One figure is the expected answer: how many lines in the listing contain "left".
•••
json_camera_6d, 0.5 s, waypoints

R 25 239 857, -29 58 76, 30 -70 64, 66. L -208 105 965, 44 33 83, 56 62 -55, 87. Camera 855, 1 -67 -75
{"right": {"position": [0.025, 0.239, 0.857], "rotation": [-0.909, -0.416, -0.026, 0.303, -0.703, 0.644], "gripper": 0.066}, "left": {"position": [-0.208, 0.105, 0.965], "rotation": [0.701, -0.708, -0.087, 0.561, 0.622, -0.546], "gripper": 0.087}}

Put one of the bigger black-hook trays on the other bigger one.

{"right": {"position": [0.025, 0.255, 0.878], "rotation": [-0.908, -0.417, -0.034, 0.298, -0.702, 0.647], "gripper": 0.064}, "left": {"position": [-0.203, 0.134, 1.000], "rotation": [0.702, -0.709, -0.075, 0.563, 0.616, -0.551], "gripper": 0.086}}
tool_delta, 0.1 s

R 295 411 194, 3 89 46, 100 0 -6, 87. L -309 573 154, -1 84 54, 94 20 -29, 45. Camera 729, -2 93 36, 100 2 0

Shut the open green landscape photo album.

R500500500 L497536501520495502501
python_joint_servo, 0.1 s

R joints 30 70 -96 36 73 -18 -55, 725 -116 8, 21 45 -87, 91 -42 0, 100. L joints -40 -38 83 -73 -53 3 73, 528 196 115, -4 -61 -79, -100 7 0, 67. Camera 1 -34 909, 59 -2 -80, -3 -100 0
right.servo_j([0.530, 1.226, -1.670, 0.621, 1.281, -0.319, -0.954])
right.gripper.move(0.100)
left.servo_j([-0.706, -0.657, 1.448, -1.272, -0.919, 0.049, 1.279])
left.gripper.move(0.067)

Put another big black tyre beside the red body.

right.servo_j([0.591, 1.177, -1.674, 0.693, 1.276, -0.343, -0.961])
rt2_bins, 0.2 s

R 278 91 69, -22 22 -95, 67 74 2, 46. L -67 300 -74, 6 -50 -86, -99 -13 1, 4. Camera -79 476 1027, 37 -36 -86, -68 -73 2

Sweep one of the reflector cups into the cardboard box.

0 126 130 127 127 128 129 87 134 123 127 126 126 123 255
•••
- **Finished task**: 4